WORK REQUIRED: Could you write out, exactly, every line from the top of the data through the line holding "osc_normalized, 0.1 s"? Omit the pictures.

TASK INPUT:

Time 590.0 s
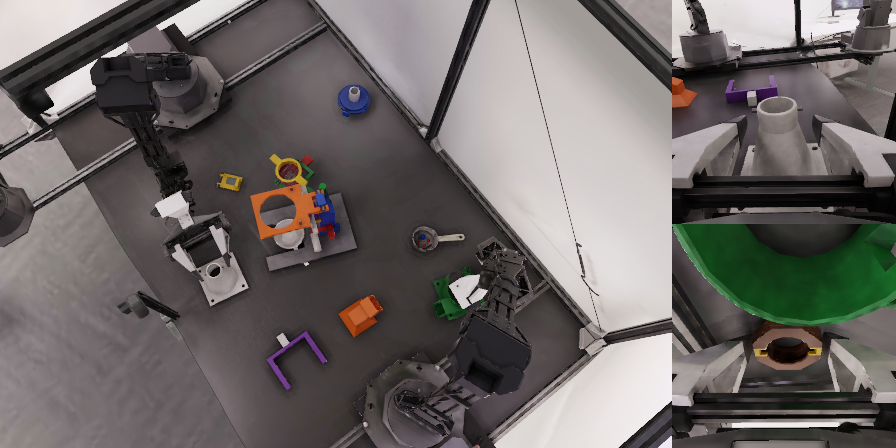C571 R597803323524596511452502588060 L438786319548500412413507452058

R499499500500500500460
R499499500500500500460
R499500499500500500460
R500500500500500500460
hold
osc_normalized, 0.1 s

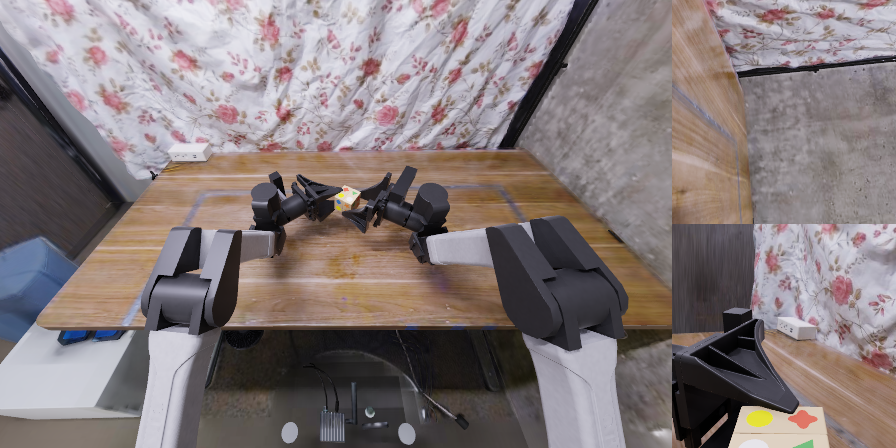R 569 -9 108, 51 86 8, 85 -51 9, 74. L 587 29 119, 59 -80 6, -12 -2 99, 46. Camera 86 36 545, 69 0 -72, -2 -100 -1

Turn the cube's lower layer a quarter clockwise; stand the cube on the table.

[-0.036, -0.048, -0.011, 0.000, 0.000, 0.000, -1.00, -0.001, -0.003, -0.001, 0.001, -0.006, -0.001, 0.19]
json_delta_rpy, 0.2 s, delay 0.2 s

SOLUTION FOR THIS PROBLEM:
Time 590.0 s
C571 R597803323524596511452502588060 L438786319548500412413507452058

R499499500500500500460
R499499500500500500460
R499500499500500500460
R500500500500500500460
hold
osc_normalized, 0.1 s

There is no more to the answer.